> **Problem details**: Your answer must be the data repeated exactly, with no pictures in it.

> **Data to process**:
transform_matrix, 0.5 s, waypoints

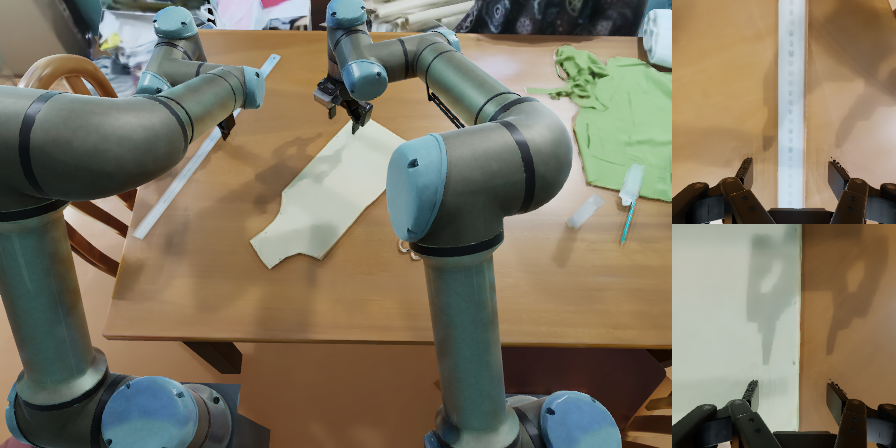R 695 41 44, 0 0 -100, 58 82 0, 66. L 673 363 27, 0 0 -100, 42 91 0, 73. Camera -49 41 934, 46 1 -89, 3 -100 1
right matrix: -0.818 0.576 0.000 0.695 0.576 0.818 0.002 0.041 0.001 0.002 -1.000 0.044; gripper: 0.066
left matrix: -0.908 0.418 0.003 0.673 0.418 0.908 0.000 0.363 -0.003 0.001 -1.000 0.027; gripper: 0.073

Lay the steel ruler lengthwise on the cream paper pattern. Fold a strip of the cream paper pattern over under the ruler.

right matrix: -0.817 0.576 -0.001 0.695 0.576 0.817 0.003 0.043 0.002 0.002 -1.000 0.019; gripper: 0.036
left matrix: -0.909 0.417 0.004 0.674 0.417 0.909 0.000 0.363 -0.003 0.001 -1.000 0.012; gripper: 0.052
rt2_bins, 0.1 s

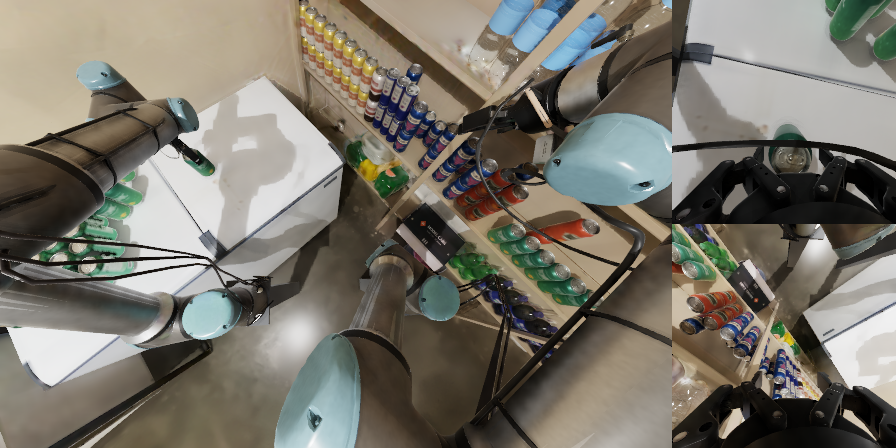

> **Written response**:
transform_matrix, 0.5 s, waypoints

R 695 41 44, 0 0 -100, 58 82 0, 66. L 673 363 27, 0 0 -100, 42 91 0, 73. Camera -49 41 934, 46 1 -89, 3 -100 1
right matrix: -0.818 0.576 0.000 0.695 0.576 0.818 0.002 0.041 0.001 0.002 -1.000 0.044; gripper: 0.066
left matrix: -0.908 0.418 0.003 0.673 0.418 0.908 0.000 0.363 -0.003 0.001 -1.000 0.027; gripper: 0.073

Lay the steel ruler lengthwise on the cream paper pattern. Fold a strip of the cream paper pattern over under the ruler.

right matrix: -0.817 0.576 -0.001 0.695 0.576 0.817 0.003 0.043 0.002 0.002 -1.000 0.019; gripper: 0.036
left matrix: -0.909 0.417 0.004 0.674 0.417 0.909 0.000 0.363 -0.003 0.001 -1.000 0.012; gripper: 0.052
rt2_bins, 0.1 s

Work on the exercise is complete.